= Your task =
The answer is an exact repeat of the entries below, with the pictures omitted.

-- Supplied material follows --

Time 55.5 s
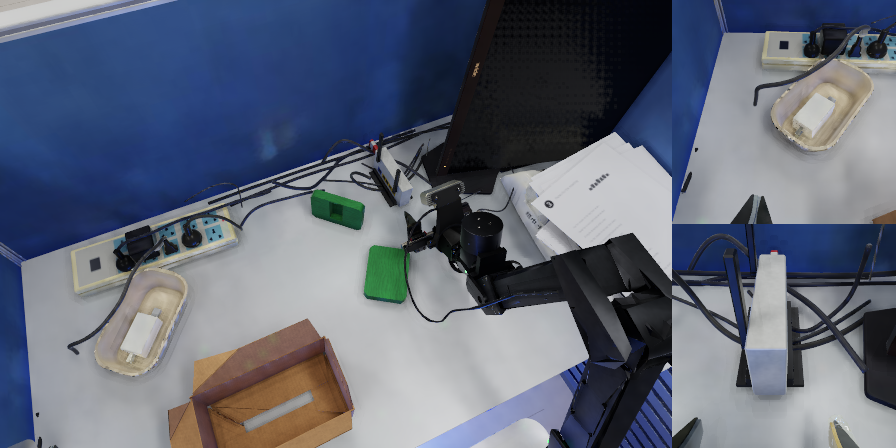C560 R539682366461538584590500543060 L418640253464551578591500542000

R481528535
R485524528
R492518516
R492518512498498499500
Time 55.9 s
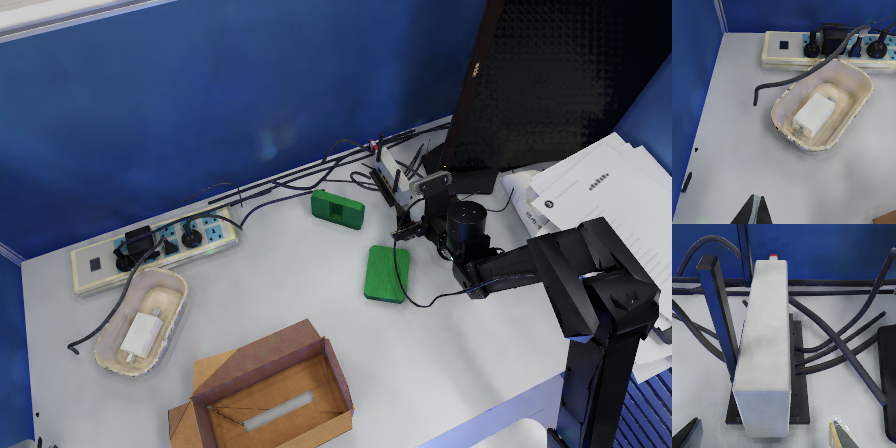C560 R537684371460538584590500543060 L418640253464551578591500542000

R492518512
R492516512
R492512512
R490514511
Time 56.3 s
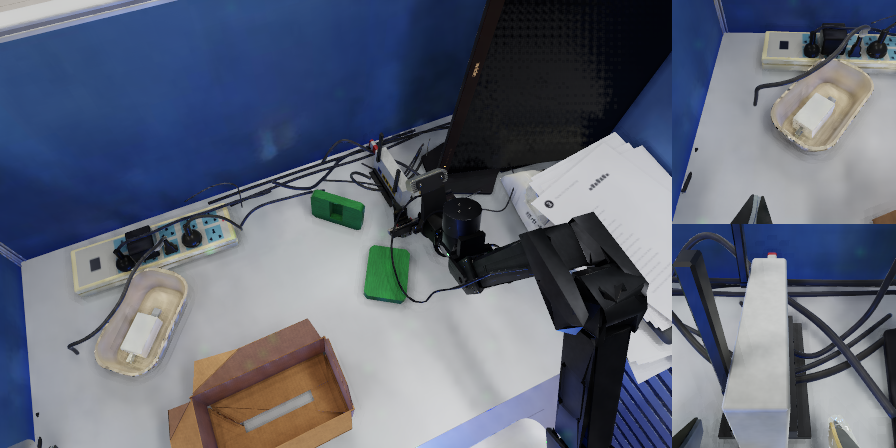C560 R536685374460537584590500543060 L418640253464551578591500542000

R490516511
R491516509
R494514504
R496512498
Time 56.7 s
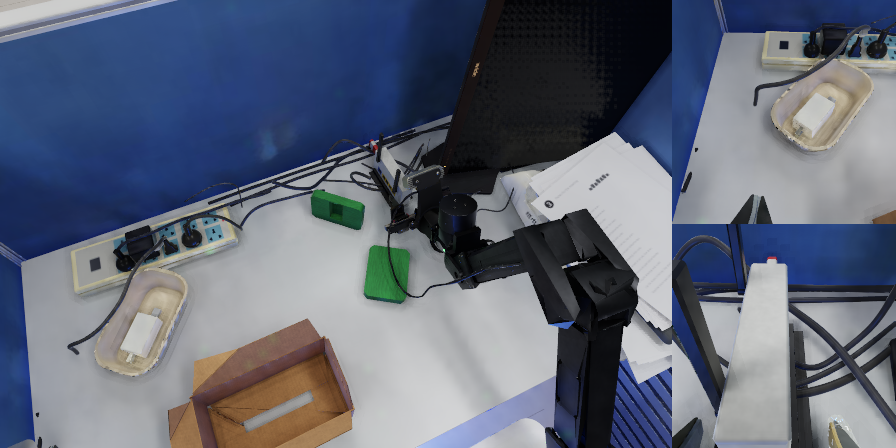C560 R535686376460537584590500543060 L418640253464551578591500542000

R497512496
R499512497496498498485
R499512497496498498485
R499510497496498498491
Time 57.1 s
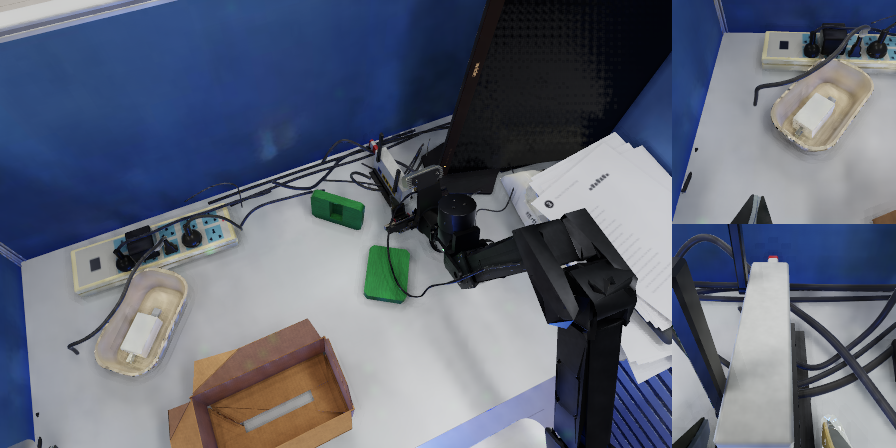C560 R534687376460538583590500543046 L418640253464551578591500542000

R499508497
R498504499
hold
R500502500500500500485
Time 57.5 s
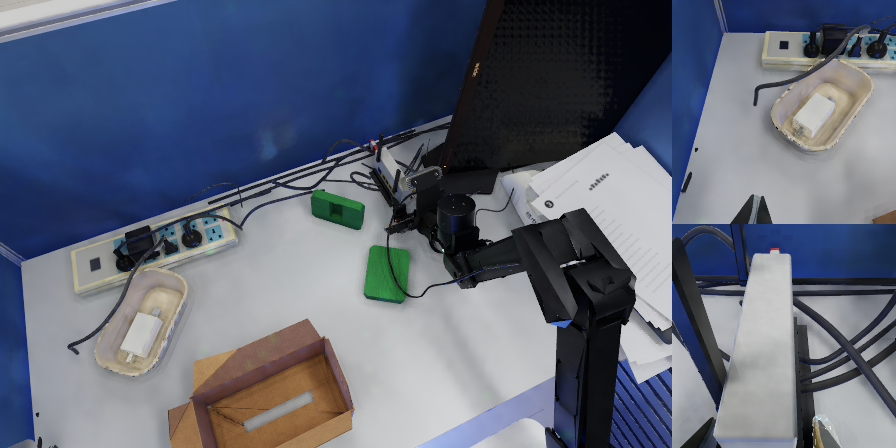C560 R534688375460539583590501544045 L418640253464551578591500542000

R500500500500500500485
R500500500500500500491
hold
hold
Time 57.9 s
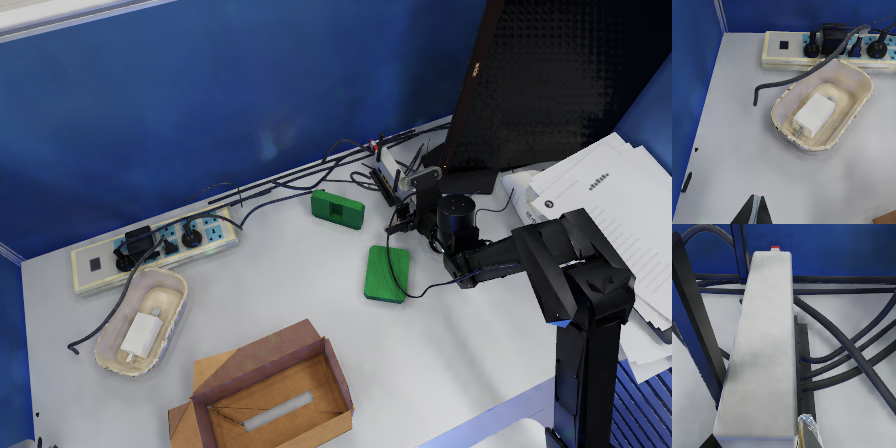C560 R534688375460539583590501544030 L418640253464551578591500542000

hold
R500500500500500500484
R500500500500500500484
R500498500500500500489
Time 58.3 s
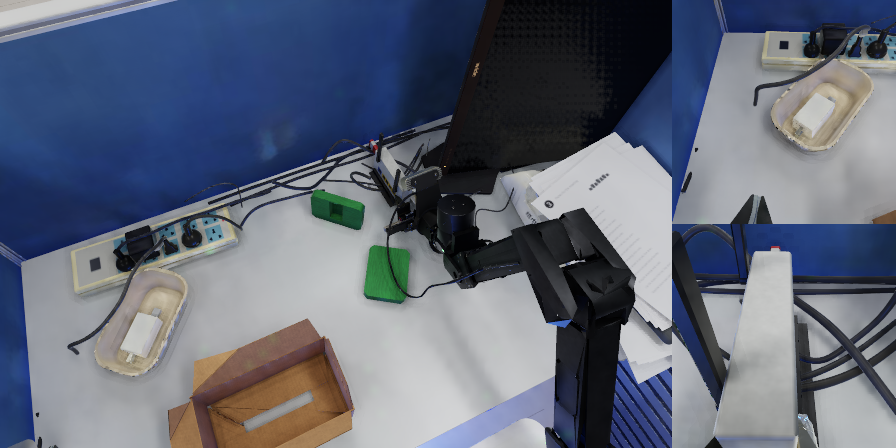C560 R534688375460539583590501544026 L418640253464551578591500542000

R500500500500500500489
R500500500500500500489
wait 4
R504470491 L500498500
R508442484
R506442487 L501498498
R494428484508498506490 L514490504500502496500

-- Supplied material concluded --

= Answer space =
Time 55.5 s
C560 R539682366461538584590500543060 L418640253464551578591500542000

R481528535
R485524528
R492518516
R492518512498498499500
Time 55.9 s
C560 R537684371460538584590500543060 L418640253464551578591500542000

R492518512
R492516512
R492512512
R490514511
Time 56.3 s
C560 R536685374460537584590500543060 L418640253464551578591500542000

R490516511
R491516509
R494514504
R496512498
Time 56.7 s
C560 R535686376460537584590500543060 L418640253464551578591500542000

R497512496
R499512497496498498485
R499512497496498498485
R499510497496498498491
Time 57.1 s
C560 R534687376460538583590500543046 L418640253464551578591500542000

R499508497
R498504499
hold
R500502500500500500485
Time 57.5 s
C560 R534688375460539583590501544045 L418640253464551578591500542000

R500500500500500500485
R500500500500500500491
hold
hold
Time 57.9 s
C560 R534688375460539583590501544030 L418640253464551578591500542000

hold
R500500500500500500484
R500500500500500500484
R500498500500500500489
Time 58.3 s
C560 R534688375460539583590501544026 L418640253464551578591500542000

R500500500500500500489
R500500500500500500489
wait 4
R504470491 L500498500
R508442484
R506442487 L501498498
R494428484508498506490 L514490504500502496500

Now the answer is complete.